Even with an applicant tracking system (ATS) to weed out unqualified candidates, the sheer volume of applicants for a position still poses a significant problem for many recruiters and hiring managers. That’s because recruiters and hiring managers, like the rest of us, are expected to do more with less, less time, less money, fewer team members, etc. Many recruiters have to juggle multiple openings at once, and hiring managers are busy overseeing their teams and departments.

ALSO READ: 6 Recruiting Platforms That Help You Source Better Talent

As a result, recruiters have very little time to dedicate to the candidate experience. Paradoxically enough, they’re so busy trying to find the right candidate that they have no time to attract the right candidates.

Why worry about a negative candidate experience? Because it can severely damage your organization:

  • 83 percent of candidates say they are more likely to never apply to a company again after a negative candidate experience.
  • 63 percent say they are more likely to decline a job offer.
  • 59 percent say they are more likely to tell others not to apply.
  • 42 percent say they are less likely to buy the company’s products.

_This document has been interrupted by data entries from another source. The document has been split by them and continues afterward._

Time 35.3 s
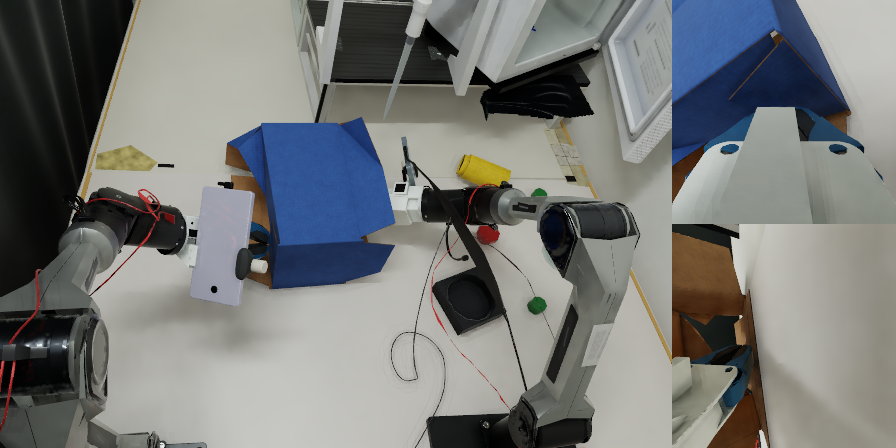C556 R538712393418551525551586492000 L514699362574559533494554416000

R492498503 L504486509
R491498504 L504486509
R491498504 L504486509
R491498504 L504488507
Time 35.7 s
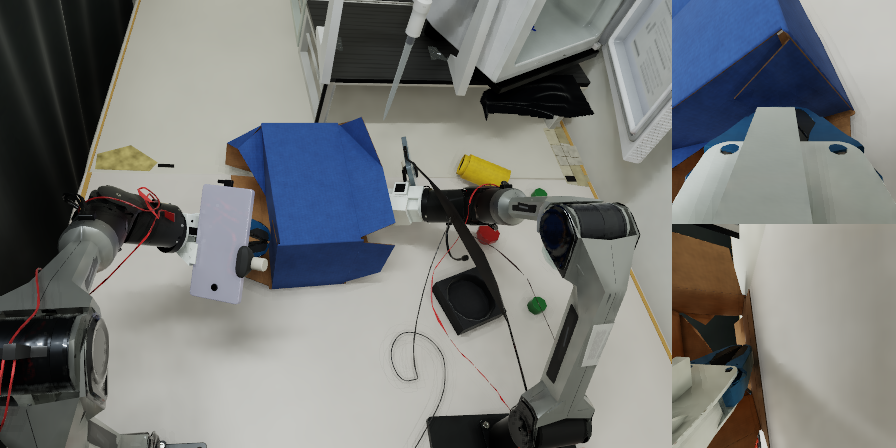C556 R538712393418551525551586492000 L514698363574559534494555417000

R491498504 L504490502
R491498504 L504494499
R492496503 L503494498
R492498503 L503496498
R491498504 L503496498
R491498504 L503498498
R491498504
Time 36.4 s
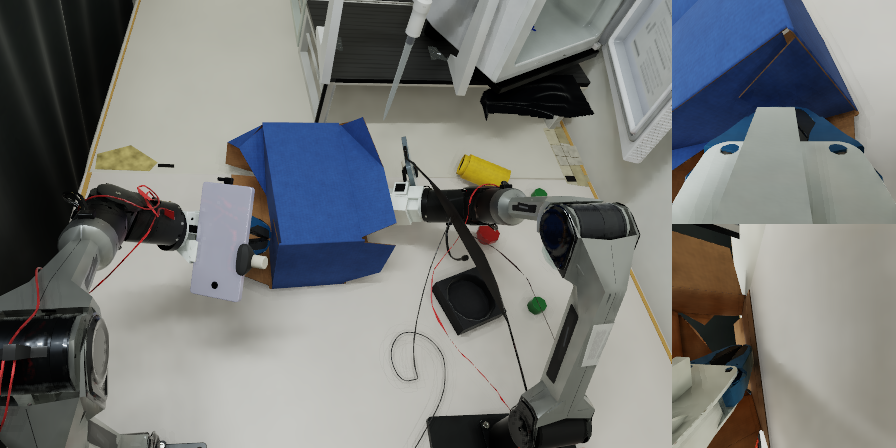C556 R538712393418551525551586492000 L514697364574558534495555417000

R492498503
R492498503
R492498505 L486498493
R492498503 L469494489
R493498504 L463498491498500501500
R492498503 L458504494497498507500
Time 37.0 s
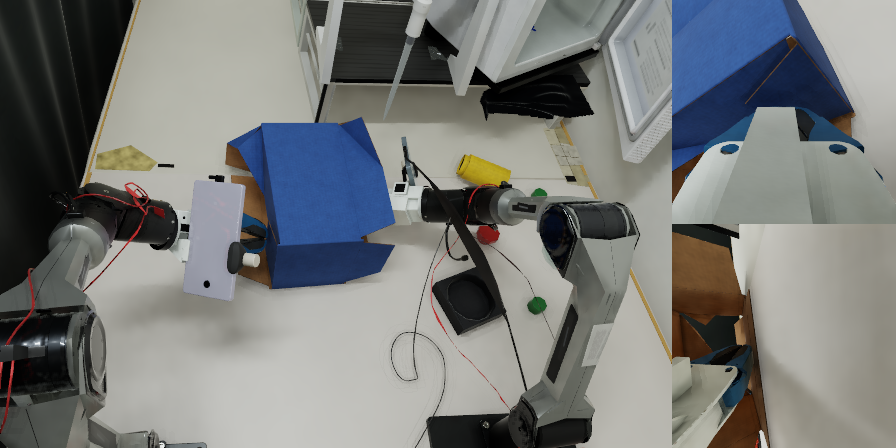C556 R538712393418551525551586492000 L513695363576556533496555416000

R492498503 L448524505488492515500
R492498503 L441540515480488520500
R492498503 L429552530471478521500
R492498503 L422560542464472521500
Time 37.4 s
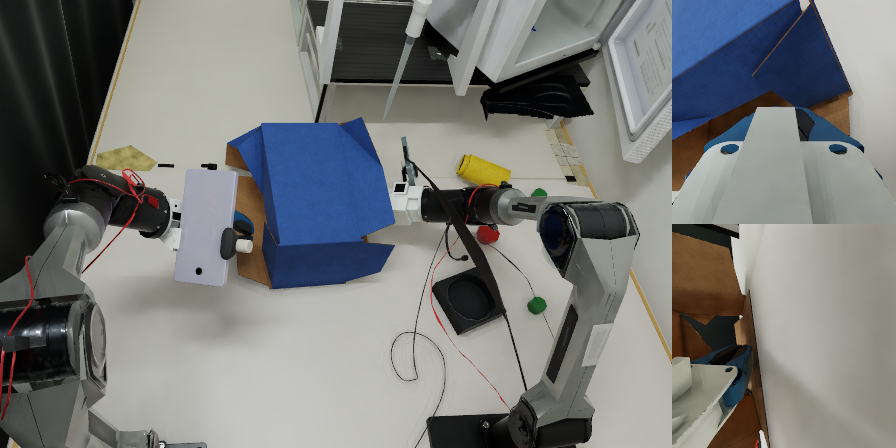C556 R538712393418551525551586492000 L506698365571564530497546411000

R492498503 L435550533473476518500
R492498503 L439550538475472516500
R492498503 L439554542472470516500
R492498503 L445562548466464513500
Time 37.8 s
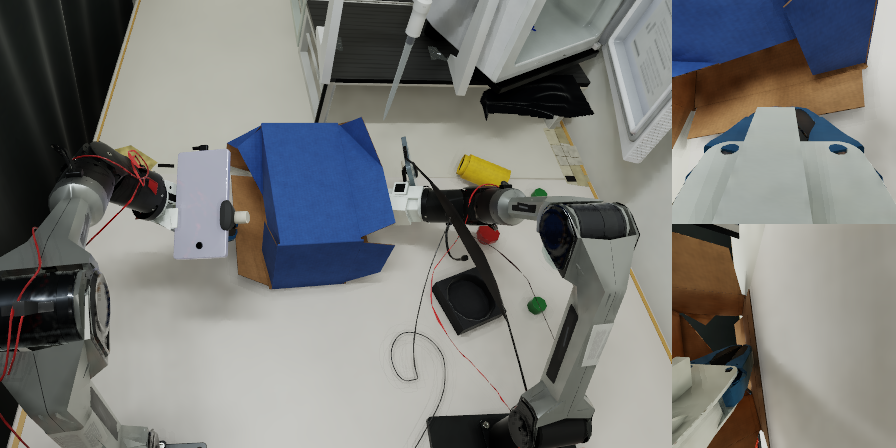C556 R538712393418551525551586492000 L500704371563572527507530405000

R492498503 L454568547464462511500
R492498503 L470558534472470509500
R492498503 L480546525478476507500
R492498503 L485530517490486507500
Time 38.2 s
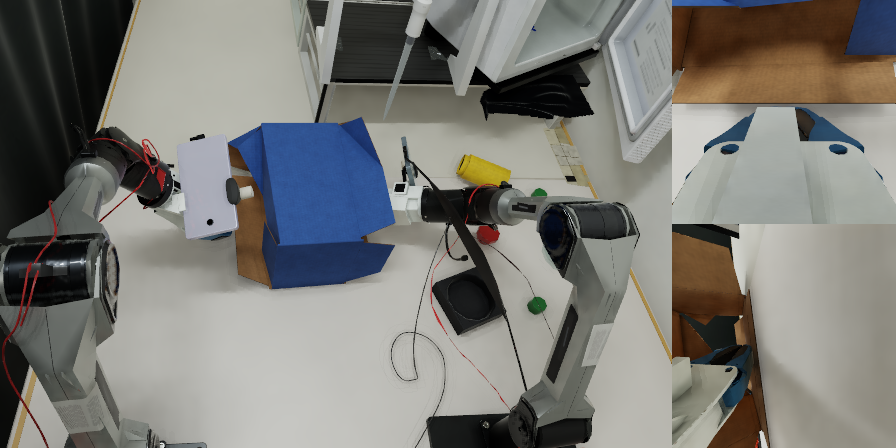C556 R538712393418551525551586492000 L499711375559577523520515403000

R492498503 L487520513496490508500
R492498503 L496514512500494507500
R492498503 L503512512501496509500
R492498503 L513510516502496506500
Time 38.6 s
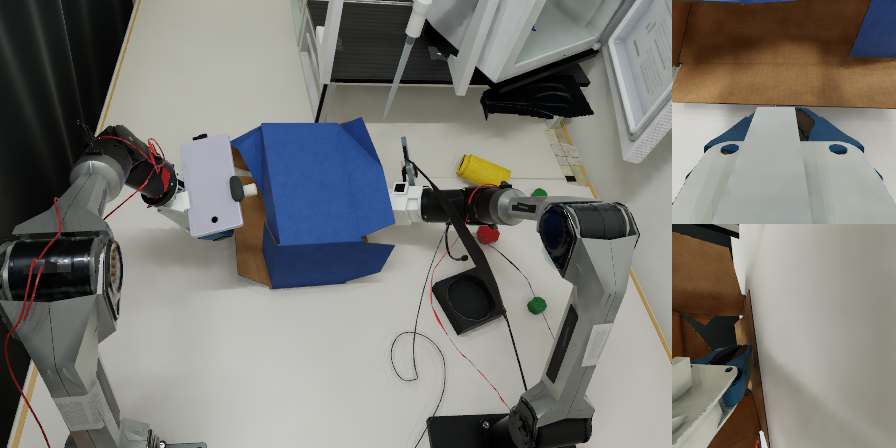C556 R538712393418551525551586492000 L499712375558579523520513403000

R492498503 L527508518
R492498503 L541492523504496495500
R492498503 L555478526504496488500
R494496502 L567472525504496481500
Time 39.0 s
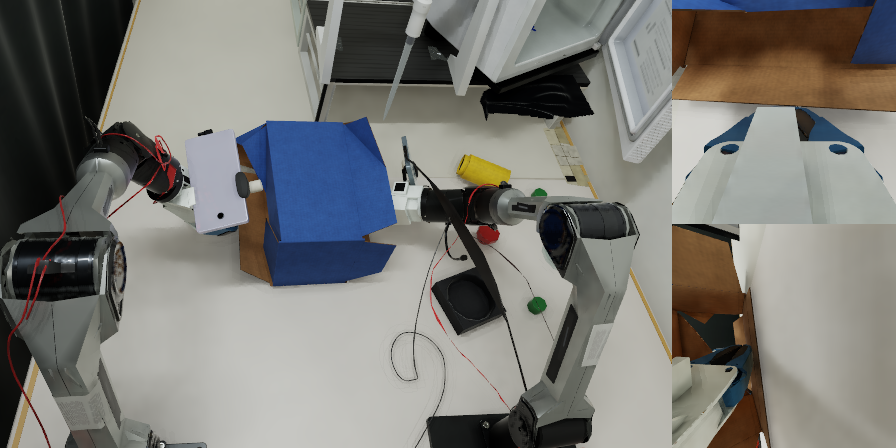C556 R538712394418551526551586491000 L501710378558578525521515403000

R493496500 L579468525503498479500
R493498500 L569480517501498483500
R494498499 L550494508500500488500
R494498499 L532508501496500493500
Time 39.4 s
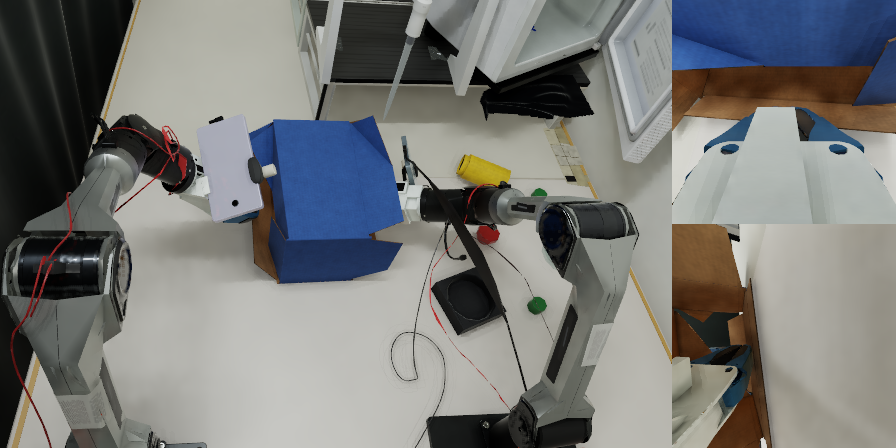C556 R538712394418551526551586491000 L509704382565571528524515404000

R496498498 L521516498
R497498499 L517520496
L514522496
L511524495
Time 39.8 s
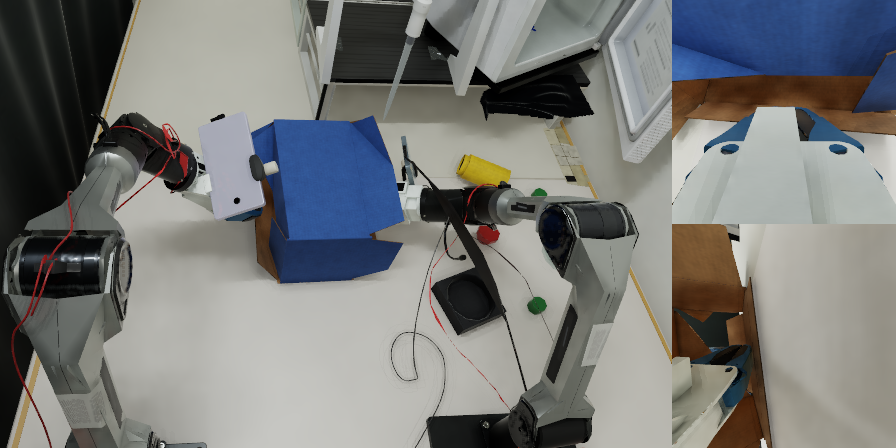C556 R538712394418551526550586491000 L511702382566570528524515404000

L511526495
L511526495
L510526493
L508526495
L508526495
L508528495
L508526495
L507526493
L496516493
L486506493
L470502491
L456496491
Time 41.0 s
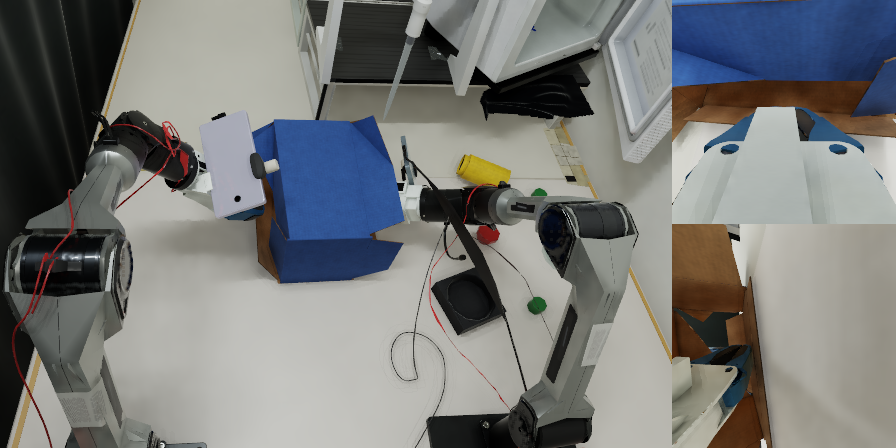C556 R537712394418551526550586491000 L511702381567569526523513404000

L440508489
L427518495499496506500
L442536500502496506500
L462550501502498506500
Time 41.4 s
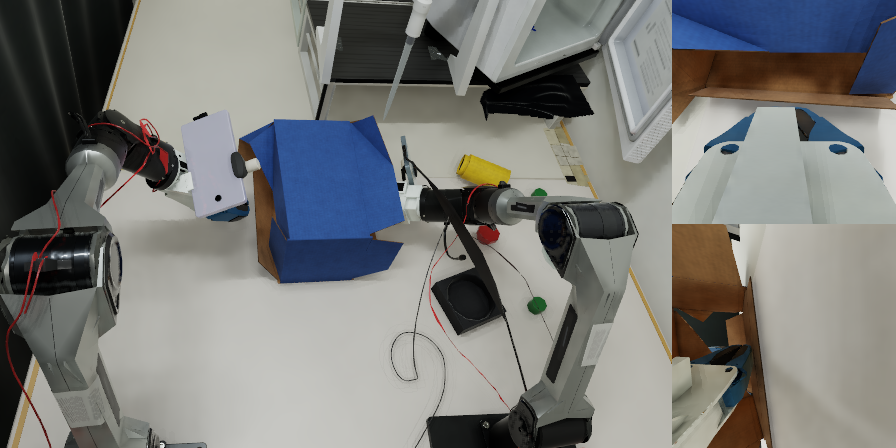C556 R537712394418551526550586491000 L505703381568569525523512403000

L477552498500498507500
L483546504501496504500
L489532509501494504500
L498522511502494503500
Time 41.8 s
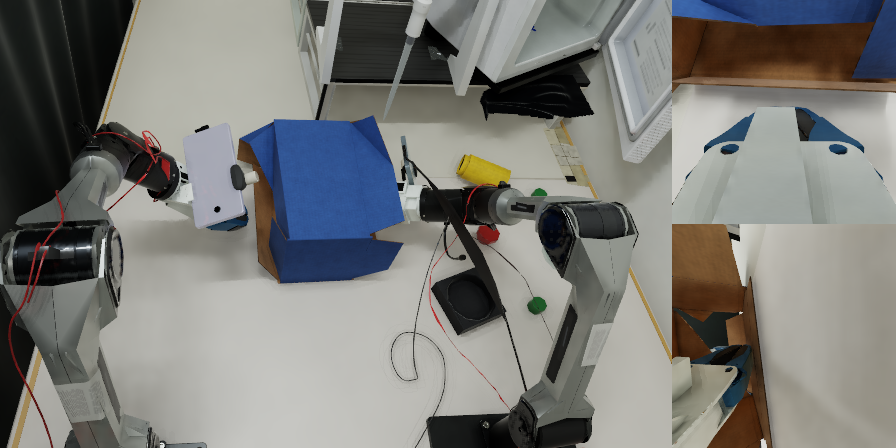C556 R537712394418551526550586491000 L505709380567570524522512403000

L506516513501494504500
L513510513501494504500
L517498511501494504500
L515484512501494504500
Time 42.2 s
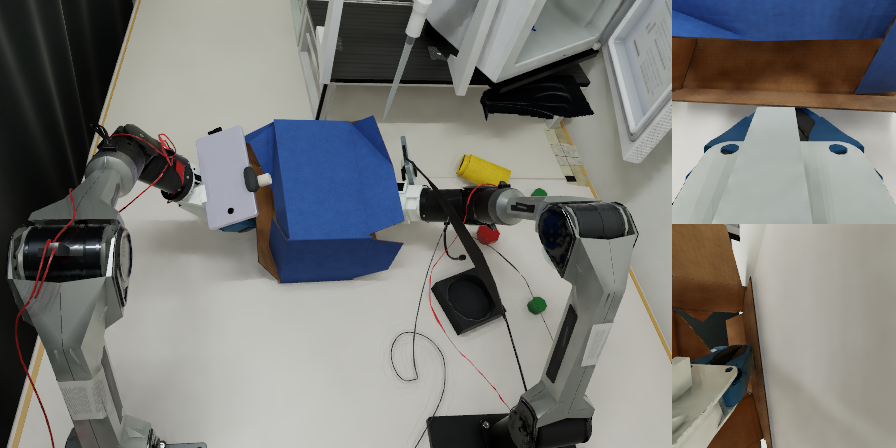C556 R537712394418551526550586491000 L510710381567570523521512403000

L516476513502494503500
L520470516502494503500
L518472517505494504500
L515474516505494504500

Communication plays a major role in determining the quality of a candidate’s experience. Receptive, responsive recruiting teams lead to happier candidates, but recruiting teams that are too swamped to chat lead to frustrated and disillusioned candidates.

There is a way out of this bind, and it isn’t hiring more recruiters or filling fewer jobs. In the not so distant future, the answer may be artificial intelligence (AI).

Will Your Recruiting Team’s Newest Member Be a Chatbot?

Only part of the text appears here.